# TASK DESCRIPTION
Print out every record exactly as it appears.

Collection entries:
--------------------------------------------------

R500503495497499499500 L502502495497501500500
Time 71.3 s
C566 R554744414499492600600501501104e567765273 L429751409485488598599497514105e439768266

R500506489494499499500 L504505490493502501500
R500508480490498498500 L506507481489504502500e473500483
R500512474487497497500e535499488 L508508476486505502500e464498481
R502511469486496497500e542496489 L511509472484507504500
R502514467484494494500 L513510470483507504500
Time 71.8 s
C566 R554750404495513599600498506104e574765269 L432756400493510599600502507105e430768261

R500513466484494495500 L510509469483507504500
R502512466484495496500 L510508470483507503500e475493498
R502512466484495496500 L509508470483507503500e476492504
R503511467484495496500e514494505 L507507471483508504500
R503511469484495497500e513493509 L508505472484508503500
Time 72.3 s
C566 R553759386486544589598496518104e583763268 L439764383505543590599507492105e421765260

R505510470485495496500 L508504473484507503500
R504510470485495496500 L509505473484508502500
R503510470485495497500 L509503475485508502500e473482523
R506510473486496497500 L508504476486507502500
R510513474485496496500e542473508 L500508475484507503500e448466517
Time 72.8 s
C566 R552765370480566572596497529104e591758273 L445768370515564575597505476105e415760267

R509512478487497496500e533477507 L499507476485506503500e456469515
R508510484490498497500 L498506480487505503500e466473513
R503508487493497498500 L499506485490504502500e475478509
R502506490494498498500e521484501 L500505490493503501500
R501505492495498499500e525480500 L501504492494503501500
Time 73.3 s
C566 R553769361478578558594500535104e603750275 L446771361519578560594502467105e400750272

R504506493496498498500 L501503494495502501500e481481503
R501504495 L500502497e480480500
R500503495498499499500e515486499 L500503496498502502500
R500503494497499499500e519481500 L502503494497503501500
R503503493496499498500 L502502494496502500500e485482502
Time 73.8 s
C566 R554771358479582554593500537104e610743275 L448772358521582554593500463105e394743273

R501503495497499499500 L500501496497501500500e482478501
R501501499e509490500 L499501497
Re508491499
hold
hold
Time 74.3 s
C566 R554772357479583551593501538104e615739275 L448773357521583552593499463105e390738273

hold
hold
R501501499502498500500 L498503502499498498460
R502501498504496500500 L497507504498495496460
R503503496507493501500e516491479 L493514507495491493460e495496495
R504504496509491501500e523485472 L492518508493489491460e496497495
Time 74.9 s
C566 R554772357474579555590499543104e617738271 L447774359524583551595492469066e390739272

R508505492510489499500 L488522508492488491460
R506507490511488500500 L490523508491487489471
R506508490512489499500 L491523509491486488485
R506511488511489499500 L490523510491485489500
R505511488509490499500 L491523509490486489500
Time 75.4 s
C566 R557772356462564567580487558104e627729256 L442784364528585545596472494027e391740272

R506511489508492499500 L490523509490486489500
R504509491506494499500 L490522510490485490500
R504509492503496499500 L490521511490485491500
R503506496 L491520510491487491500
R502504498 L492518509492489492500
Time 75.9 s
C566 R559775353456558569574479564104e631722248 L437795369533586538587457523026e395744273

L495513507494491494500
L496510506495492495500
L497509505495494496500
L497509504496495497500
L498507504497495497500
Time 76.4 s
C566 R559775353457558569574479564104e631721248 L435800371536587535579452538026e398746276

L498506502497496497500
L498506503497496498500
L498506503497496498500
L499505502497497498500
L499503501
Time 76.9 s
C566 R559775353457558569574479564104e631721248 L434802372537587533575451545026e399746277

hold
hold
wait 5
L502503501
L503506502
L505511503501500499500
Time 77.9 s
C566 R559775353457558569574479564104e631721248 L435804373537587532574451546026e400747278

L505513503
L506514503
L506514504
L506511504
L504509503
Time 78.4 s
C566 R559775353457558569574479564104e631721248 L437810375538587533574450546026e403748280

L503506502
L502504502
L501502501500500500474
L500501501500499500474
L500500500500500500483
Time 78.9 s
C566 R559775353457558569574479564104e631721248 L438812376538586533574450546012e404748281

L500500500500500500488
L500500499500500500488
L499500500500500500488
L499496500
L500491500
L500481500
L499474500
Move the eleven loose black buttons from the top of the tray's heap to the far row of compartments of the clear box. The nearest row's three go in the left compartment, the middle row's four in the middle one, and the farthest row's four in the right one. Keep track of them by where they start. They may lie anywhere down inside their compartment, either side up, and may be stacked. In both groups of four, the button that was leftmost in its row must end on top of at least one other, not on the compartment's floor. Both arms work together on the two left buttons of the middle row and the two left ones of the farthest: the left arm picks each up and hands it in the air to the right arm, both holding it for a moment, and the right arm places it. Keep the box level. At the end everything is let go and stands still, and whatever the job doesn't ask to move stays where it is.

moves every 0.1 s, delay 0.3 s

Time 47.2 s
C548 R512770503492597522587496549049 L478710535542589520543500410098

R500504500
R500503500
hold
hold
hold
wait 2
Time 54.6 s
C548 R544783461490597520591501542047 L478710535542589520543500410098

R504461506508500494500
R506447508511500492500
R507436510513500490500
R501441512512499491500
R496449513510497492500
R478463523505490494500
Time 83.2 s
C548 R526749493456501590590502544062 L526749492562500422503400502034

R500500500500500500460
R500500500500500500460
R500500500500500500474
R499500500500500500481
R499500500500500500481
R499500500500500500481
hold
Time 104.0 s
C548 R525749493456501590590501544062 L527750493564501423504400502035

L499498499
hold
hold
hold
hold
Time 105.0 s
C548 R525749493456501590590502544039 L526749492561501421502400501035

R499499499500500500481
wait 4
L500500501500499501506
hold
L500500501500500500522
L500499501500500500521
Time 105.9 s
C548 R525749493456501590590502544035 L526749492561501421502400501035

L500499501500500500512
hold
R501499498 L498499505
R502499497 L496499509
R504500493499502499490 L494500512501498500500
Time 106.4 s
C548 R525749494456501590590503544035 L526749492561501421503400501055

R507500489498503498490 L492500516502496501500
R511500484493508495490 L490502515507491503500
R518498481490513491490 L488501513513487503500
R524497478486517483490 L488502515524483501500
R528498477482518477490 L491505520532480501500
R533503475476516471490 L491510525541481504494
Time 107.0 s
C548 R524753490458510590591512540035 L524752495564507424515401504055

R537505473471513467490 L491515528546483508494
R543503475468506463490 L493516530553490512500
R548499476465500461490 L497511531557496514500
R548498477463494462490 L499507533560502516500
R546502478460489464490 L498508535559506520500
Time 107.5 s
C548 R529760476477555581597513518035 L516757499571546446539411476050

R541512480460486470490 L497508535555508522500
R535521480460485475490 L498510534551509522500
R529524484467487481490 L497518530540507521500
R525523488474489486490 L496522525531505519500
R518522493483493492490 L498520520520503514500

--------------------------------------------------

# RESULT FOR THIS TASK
R500503495497499499500 L502502495497501500500
Time 71.3 s
C566 R554744414499492600600501501104e567765273 L429751409485488598599497514105e439768266

R500506489494499499500 L504505490493502501500
R500508480490498498500 L506507481489504502500e473500483
R500512474487497497500e535499488 L508508476486505502500e464498481
R502511469486496497500e542496489 L511509472484507504500
R502514467484494494500 L513510470483507504500
Time 71.8 s
C566 R554750404495513599600498506104e574765269 L432756400493510599600502507105e430768261

R500513466484494495500 L510509469483507504500
R502512466484495496500 L510508470483507503500e475493498
R502512466484495496500 L509508470483507503500e476492504
R503511467484495496500e514494505 L507507471483508504500
R503511469484495497500e513493509 L508505472484508503500
Time 72.3 s
C566 R553759386486544589598496518104e583763268 L439764383505543590599507492105e421765260

R505510470485495496500 L508504473484507503500
R504510470485495496500 L509505473484508502500
R503510470485495497500 L509503475485508502500e473482523
R506510473486496497500 L508504476486507502500
R510513474485496496500e542473508 L500508475484507503500e448466517
Time 72.8 s
C566 R552765370480566572596497529104e591758273 L445768370515564575597505476105e415760267

R509512478487497496500e533477507 L499507476485506503500e456469515
R508510484490498497500 L498506480487505503500e466473513
R503508487493497498500 L499506485490504502500e475478509
R502506490494498498500e521484501 L500505490493503501500
R501505492495498499500e525480500 L501504492494503501500
Time 73.3 s
C566 R553769361478578558594500535104e603750275 L446771361519578560594502467105e400750272

R504506493496498498500 L501503494495502501500e481481503
R501504495 L500502497e480480500
R500503495498499499500e515486499 L500503496498502502500
R500503494497499499500e519481500 L502503494497503501500
R503503493496499498500 L502502494496502500500e485482502
Time 73.8 s
C566 R554771358479582554593500537104e610743275 L448772358521582554593500463105e394743273

R501503495497499499500 L500501496497501500500e482478501
R501501499e509490500 L499501497
Re508491499
hold
hold
Time 74.3 s
C566 R554772357479583551593501538104e615739275 L448773357521583552593499463105e390738273

hold
hold
R501501499502498500500 L498503502499498498460
R502501498504496500500 L497507504498495496460
R503503496507493501500e516491479 L493514507495491493460e495496495
R504504496509491501500e523485472 L492518508493489491460e496497495
Time 74.9 s
C566 R554772357474579555590499543104e617738271 L447774359524583551595492469066e390739272

R508505492510489499500 L488522508492488491460
R506507490511488500500 L490523508491487489471
R506508490512489499500 L491523509491486488485
R506511488511489499500 L490523510491485489500
R505511488509490499500 L491523509490486489500
Time 75.4 s
C566 R557772356462564567580487558104e627729256 L442784364528585545596472494027e391740272

R506511489508492499500 L490523509490486489500
R504509491506494499500 L490522510490485490500
R504509492503496499500 L490521511490485491500
R503506496 L491520510491487491500
R502504498 L492518509492489492500
Time 75.9 s
C566 R559775353456558569574479564104e631722248 L437795369533586538587457523026e395744273

L495513507494491494500
L496510506495492495500
L497509505495494496500
L497509504496495497500
L498507504497495497500
Time 76.4 s
C566 R559775353457558569574479564104e631721248 L435800371536587535579452538026e398746276

L498506502497496497500
L498506503497496498500
L498506503497496498500
L499505502497497498500
L499503501
Time 76.9 s
C566 R559775353457558569574479564104e631721248 L434802372537587533575451545026e399746277

hold
hold
wait 5
L502503501
L503506502
L505511503501500499500
Time 77.9 s
C566 R559775353457558569574479564104e631721248 L435804373537587532574451546026e400747278

L505513503
L506514503
L506514504
L506511504
L504509503
Time 78.4 s
C566 R559775353457558569574479564104e631721248 L437810375538587533574450546026e403748280

L503506502
L502504502
L501502501500500500474
L500501501500499500474
L500500500500500500483
Time 78.9 s
C566 R559775353457558569574479564104e631721248 L438812376538586533574450546012e404748281

L500500500500500500488
L500500499500500500488
L499500500500500500488
L499496500
L500491500
L500481500
L499474500
Move the eleven loose black buttons from the top of the tray's heap to the far row of compartments of the clear box. The nearest row's three go in the left compartment, the middle row's four in the middle one, and the farthest row's four in the right one. Keep track of them by where they start. They may lie anywhere down inside their compartment, either side up, and may be stacked. In both groups of four, the button that was leftmost in its row must end on top of at least one other, not on the compartment's floor. Both arms work together on the two left buttons of the middle row and the two left ones of the farthest: the left arm picks each up and hands it in the air to the right arm, both holding it for a moment, and the right arm places it. Keep the box level. At the end everything is let go and stands still, and whatever the job doesn't ask to move stays where it is.

moves every 0.1 s, delay 0.3 s

Time 47.2 s
C548 R512770503492597522587496549049 L478710535542589520543500410098

R500504500
R500503500
hold
hold
hold
wait 2
Time 54.6 s
C548 R544783461490597520591501542047 L478710535542589520543500410098

R504461506508500494500
R506447508511500492500
R507436510513500490500
R501441512512499491500
R496449513510497492500
R478463523505490494500
Time 83.2 s
C548 R526749493456501590590502544062 L526749492562500422503400502034

R500500500500500500460
R500500500500500500460
R500500500500500500474
R499500500500500500481
R499500500500500500481
R499500500500500500481
hold
Time 104.0 s
C548 R525749493456501590590501544062 L527750493564501423504400502035

L499498499
hold
hold
hold
hold
Time 105.0 s
C548 R525749493456501590590502544039 L526749492561501421502400501035

R499499499500500500481
wait 4
L500500501500499501506
hold
L500500501500500500522
L500499501500500500521
Time 105.9 s
C548 R525749493456501590590502544035 L526749492561501421502400501035

L500499501500500500512
hold
R501499498 L498499505
R502499497 L496499509
R504500493499502499490 L494500512501498500500
Time 106.4 s
C548 R525749494456501590590503544035 L526749492561501421503400501055

R507500489498503498490 L492500516502496501500
R511500484493508495490 L490502515507491503500
R518498481490513491490 L488501513513487503500
R524497478486517483490 L488502515524483501500
R528498477482518477490 L491505520532480501500
R533503475476516471490 L491510525541481504494
Time 107.0 s
C548 R524753490458510590591512540035 L524752495564507424515401504055

R537505473471513467490 L491515528546483508494
R543503475468506463490 L493516530553490512500
R548499476465500461490 L497511531557496514500
R548498477463494462490 L499507533560502516500
R546502478460489464490 L498508535559506520500
Time 107.5 s
C548 R529760476477555581597513518035 L516757499571546446539411476050

R541512480460486470490 L497508535555508522500
R535521480460485475490 L498510534551509522500
R529524484467487481490 L497518530540507521500
R525523488474489486490 L496522525531505519500
R518522493483493492490 L498520520520503514500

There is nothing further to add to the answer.